Huang Penghui, Cai Manqi, Lu Xinghua, McKennan Chris, Wang Jiebiao
Deparment of Biostatistics, University of Pittsburgh, Pittsburgh, PA, USA.
Department of Biomedical Informatics, University of Pittsburgh, Pittsburgh, PA, USA.
bioRxiv. 2023 Mar 16:2023.03.15.532820. doi: 10.1101/2023.03.15.532820.

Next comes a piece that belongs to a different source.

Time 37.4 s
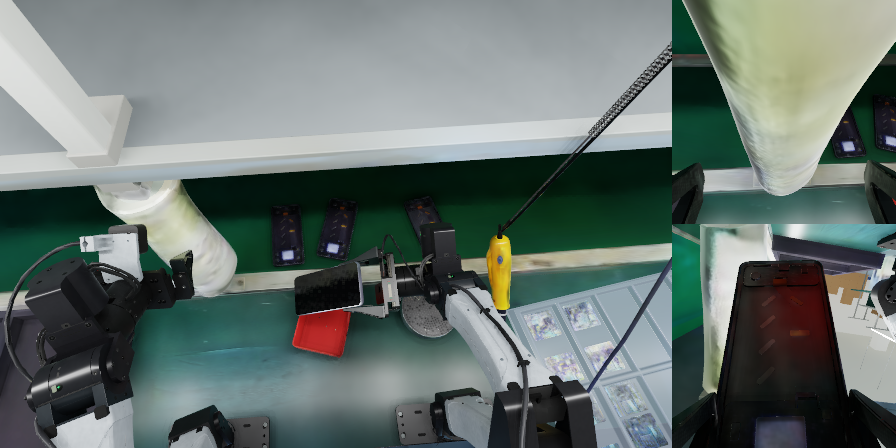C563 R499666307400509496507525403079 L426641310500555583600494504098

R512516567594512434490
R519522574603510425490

Bulk transcriptomics in tissue samples reflects the average expression levels across different cell types and is highly influenced by cellular fractions. As such, it is critical to estimate cellular fractions to both deconfound differential expression analyses and infer cell type-specific differential expression. Since experimentally counting cells is infeasible in most tissues and studies, cellular deconvolution methods have been developed as an alternative. However, existing methods are designed for tissues consisting of clearly distinguishable cell types and have difficulties estimating highly correlated or rare cell types. To address this challenge, we propose Hierarchical Deconvolution (HiDecon) that uses single-cell RNA sequencing references and a hierarchical cell type tree, which models the similarities among cell types and cell differentiation relationships, to estimate cellular fractions in bulk data. By coordinating cell fractions across layers of the hierarchical tree, cellular fraction information is passed up and down the tree, which helps correct estimation biases by pooling information across related cell types. The flexible hierarchical tree structure also enables estimating rare cell fractions by splitting the tree to higher resolutions. Through simulations and real data applications with the ground truth of measured cellular fractions, we demonstrate that HiDecon significantly outperforms existing methods and accurately estimates cellular fractions.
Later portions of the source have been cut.